Descrição de chapéu Análise Cenários 2019-2020

No Brasil, o futuro é duvidoso e o passado é incerto

Chegaremos ao novo ano melhores do que entramos no ano velho?

Michel Temer recebe Jair Bolsonaro na rampa do Planalto, em Brasília, no primeiro dia de 2019, para a cerimônia de posse do presidente eleito - Alexa Salomão/Folhapress

No Brasil, o futuro é duvidoso e o passado é incerto. Tanto que até a autoria da frase "No Brasil até o passado é incerto" é duvidosa —ora atribuída ao ex-ministro Pedro Malan, ora ao ex-presidente do BC Gustavo Loyola, ambos da gestão FHC.

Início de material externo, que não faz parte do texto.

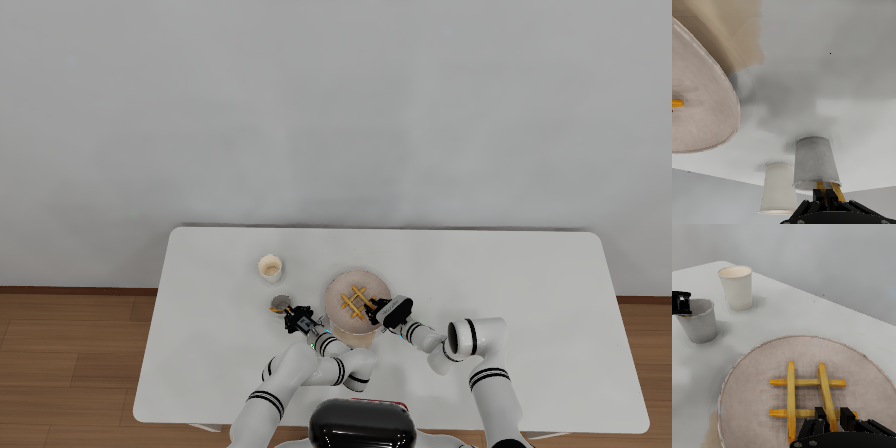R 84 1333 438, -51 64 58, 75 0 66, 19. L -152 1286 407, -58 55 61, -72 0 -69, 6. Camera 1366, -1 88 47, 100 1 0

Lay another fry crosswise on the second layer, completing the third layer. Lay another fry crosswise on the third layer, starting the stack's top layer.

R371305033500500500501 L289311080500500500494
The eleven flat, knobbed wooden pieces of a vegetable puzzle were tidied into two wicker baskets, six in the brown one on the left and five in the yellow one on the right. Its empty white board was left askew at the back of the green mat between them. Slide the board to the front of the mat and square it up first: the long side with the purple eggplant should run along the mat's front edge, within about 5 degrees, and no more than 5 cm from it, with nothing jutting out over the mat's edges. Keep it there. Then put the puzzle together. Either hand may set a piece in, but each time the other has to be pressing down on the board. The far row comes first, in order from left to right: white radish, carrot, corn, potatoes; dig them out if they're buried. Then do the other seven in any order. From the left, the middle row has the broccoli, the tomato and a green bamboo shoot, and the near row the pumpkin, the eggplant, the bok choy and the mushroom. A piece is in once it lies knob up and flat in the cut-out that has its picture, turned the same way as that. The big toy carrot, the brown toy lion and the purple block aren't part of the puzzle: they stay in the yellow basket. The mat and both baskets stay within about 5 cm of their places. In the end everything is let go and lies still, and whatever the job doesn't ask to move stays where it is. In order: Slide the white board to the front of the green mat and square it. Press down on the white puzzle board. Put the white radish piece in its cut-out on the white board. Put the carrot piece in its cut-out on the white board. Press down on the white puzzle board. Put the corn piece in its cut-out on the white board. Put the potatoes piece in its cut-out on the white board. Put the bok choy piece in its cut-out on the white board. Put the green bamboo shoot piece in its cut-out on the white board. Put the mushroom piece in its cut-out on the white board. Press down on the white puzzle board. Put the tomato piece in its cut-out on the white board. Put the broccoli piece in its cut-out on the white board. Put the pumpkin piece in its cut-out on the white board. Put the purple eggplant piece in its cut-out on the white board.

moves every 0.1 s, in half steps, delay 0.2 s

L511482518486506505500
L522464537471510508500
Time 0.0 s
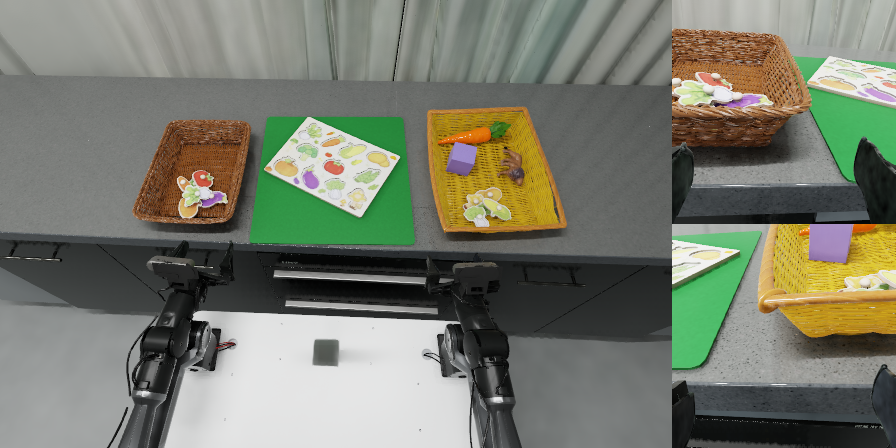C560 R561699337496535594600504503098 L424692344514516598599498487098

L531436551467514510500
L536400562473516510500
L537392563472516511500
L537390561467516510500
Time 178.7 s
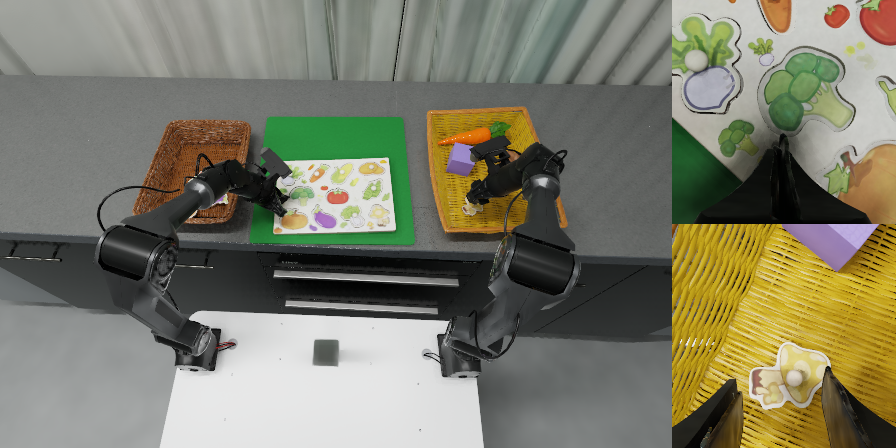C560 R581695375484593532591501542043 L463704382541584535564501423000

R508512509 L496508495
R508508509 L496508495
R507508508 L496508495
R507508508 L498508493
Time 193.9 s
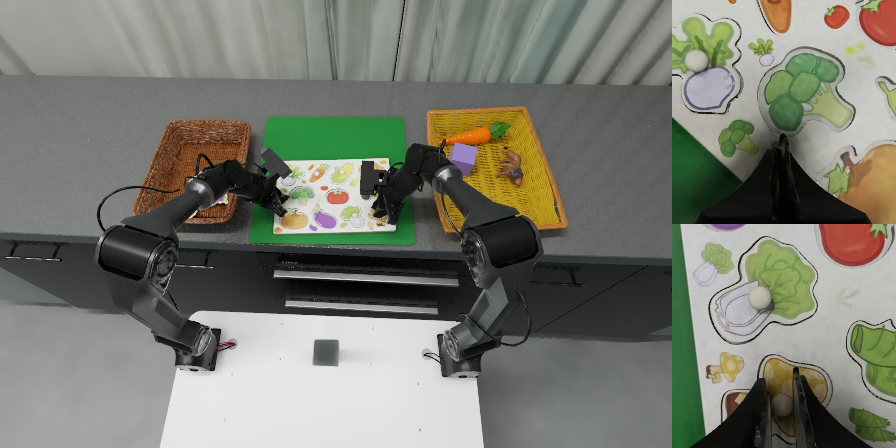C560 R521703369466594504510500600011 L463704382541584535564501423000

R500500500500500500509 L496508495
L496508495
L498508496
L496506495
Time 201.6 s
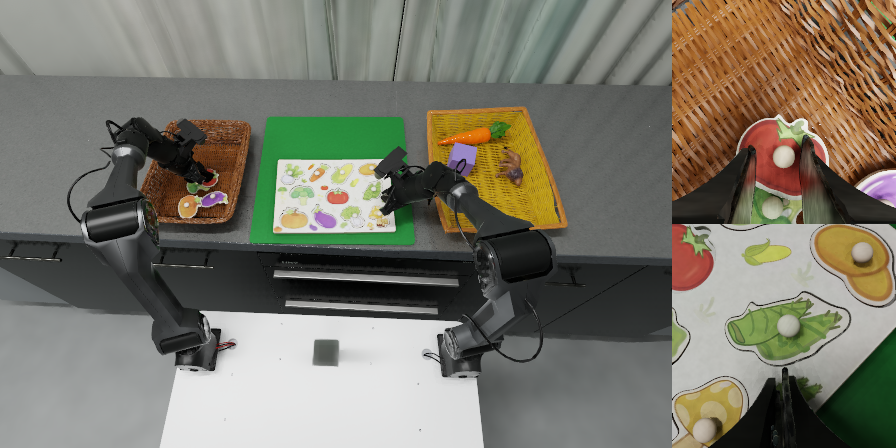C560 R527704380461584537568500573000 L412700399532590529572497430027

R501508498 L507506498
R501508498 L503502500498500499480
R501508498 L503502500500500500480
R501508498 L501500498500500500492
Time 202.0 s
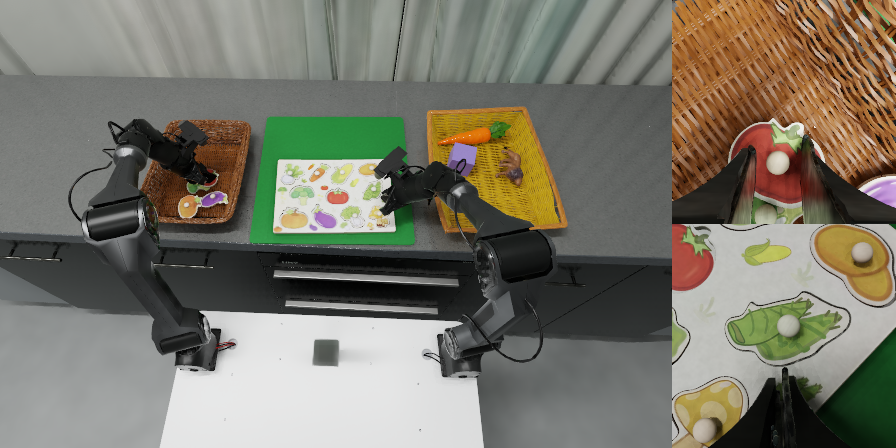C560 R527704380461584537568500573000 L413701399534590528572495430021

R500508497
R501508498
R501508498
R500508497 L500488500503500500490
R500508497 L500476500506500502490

Neste espaço, no ano passado, havia dez previsões/desejos. Findo 2019, seis não se confirmaram, dois se realizaram em termos e dois deram certo. Respectivamente:

→ Jair Bolsonaro seguiu sua retórica extremista de campanha; o presidente não governou para os 210 milhões de brasileiros, mas para sua base; muros não foram derrubados no mundo; a onda conservadora tentou calar a voz das minorias; a preocupação com a segurança pública atropelou as liberdades individuais; o mundo digital seguiu no Velho Oeste, em terra sem lei;

→ A economia voltou a crescer timidamente, juros e inflação caíram, mas o desemprego persiste; mesmo com os excessos revelados pela Vaza Jato, a corrupção parece ter diminuído, mas não a incompetência na gestão pública;

→ A reforma da Previdência foi aprovada; e o jornalismo profissional seguiu sendo valorizado, ao menos por aqueles comprometidos com a defesa do consenso iluminista, dos valores democráticos e da liberdade de expressão.

Também os números jogam na confusão. Os anos 10 acabam neste 31 de dezembro. A nova década não começa no dia 1º de janeiro de 2020, como anda se dizendo e escrevendo, mas um ano depois.

Teremos um dia capicua, que pode ser lido da esquerda para a direita e da direita para a esquerda: 02/2/20, que cai num domingo. Dezessete dias depois, em 19 de fevereiro, a Folha inicia a contagem regressiva para o seu centenário.

Chegaremos ao novo ano melhores do que entramos no ano velho?

Não se o critério é ambiental. O início da gestão Bolsonaro aumentou em 30% o desmate da Amazônia, até novembro. Também não se a régua for a política externa, que virou uma biruta comandada por fundamentalistas. Na tentativa de desaparelhar, a Cultura foi aparelhada com o sinal inverso —e desmontada no processo.

Mas a jovem democracia brasileira passou por um de seus principais testes de estresse em mais de 30 anos e sobreviveu. Os freios e contrapesos funcionaram quando acionados. Medidas provisórias e projetos de lei exóticos foram derrubados no Congresso ou anulados nos tribunais. As reformas avançam. A economia parece sair do buraco.

É preciso, porém, seguir vigiando.

Pesquisa Datafolha publicada no dia 8 de dezembro mostrou que 8 de cada 10 brasileiros desconfiam sempre ou quase sempre do que Jair Bolsonaro diz. Mesmo entre os eleitores bolsonaristas, 6 em cada 10 não confiam nunca ou quase nunca nessas falas.

Eles terão neste jornal um aliado para checar a veracidade das declarações presidenciais e a pertinência de seus atos, assim como as de todos os principais atores dos poderes constituídos, sejam quais forem seus partidos ou posição política.